Question

Solve
the following simultaneous equation 2/x +6/y =13 ; 3/x +4/y = 12​

Answer 1

Answer:

x=1/2 and y=2/3

Step-by-step explanation:

The above attachment contains the procedure.

Answer 2

Answer

$\sf \dashrightarrow \dfrac{2}{x} + \dfrac{6}{y} = 13 \: \: --- (i)$

$\sf \dashrightarrow \dfrac{3}{x} + \dfrac{4}{y} = 12 \: \: --- (ii)$

Let $\sf \dfrac{1}{x}$ be u.

Let $\sf \dfrac{1}{y}$ be v.

So, the equations become

$\sf \dashrightarrow 2u + 6v = 13$

$\sf \dashrightarrow 3u + 4v = 12$

By first equation,

$\sf \dashrightarrow 2u = 13 - 6v$

$\sf \dashrightarrow u = \dfrac{13 - 6v}{2}$

Now, let's find the value of v by second equation.

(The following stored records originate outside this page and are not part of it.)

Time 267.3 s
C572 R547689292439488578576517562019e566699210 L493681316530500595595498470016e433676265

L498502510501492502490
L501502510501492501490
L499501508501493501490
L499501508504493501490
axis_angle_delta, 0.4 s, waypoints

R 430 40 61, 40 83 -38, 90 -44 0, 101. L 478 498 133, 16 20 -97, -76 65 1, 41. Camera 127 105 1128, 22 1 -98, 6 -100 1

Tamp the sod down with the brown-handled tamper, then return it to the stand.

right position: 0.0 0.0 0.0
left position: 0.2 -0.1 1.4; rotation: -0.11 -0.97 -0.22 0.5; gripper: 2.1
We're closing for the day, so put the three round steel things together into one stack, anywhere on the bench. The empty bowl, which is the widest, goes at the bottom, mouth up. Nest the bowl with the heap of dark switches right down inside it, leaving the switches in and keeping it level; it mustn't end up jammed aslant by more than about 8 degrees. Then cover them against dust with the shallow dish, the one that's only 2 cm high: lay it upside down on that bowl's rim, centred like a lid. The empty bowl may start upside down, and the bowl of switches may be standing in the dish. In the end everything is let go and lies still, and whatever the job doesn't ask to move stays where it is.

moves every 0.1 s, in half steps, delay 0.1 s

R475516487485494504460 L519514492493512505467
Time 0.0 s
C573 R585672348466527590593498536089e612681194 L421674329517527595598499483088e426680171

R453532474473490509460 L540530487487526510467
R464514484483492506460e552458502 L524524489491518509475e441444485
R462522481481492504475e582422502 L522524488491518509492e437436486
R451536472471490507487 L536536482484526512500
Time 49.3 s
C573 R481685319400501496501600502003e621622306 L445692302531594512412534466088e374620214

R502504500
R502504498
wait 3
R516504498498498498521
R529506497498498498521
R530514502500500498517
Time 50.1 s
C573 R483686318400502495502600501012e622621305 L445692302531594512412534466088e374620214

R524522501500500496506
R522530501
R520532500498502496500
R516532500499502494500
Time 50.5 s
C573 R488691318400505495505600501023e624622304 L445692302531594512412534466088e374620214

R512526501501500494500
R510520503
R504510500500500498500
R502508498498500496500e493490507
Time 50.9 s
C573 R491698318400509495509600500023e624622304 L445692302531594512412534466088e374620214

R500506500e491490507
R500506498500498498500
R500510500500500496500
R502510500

$\sf \dashrightarrow 3u + 4v = 12$

$\sf \dashrightarrow 3 \bigg( \dfrac{13 - 6v}{2} \bigg) + 4v = 12$

$\sf \dashrightarrow \dfrac{39 - 18v}{2} + 4v = 12$

$\sf \dashrightarrow \dfrac{39 - 18v + 8v}{2} = 12$

$\sf \dashrightarrow \dfrac{39 - 10v}{2} = 12$

$\sf \dashrightarrow 39 - 10v = 12 \times 2$

$\sf \dashrightarrow 39 - 10v = 24$

$\sf \dashrightarrow -10v = 24 - 39$

$\sf \dashrightarrow -10v = -15$

$\sf \dashrightarrow v = \dfrac{-15}{-10}$

$\sf \dashrightarrow v = \dfrac{3}{2}$

Now, let's find the value of u by first equation.

$\sf \dashrightarrow 2u + 6v = 13$

$\sf \dashrightarrow 2u + 6 \bigg( \dfrac{3}{2} \bigg) = 13$

$\sf \dashrightarrow 2u + \dfrac{18}{2} = 13$

$\sf \dashrightarrow 2u + 9 = 13$

$\sf \dashrightarrow 2u = 13 - 9$

$\sf \dashrightarrow 2u = 4$

$\sf \dashrightarrow u = \dfrac{4}{2}$

$\sf \dashrightarrow u = 2$

We know that,

$\sf \dashrightarrow \dfrac{1}{x} = u$

$\sf \dashrightarrow \dfrac{1}{x} = 2$

$\sf \dashrightarrow 2x = 1$

$\sf \dashrightarrow x = \dfrac{1}{2}$

We also know that,

$\sf \dashrightarrow \dfrac{1}{y} = v$

$\sf \dashrightarrow \dfrac{1}{y} = \dfrac{3}{2}$

$\sf \dashrightarrow 3y = 2$

$\sf \dashrightarrow y = \dfrac{2}{3}$

Hence, the value of x and y are 1/2 and 2/3 respectively.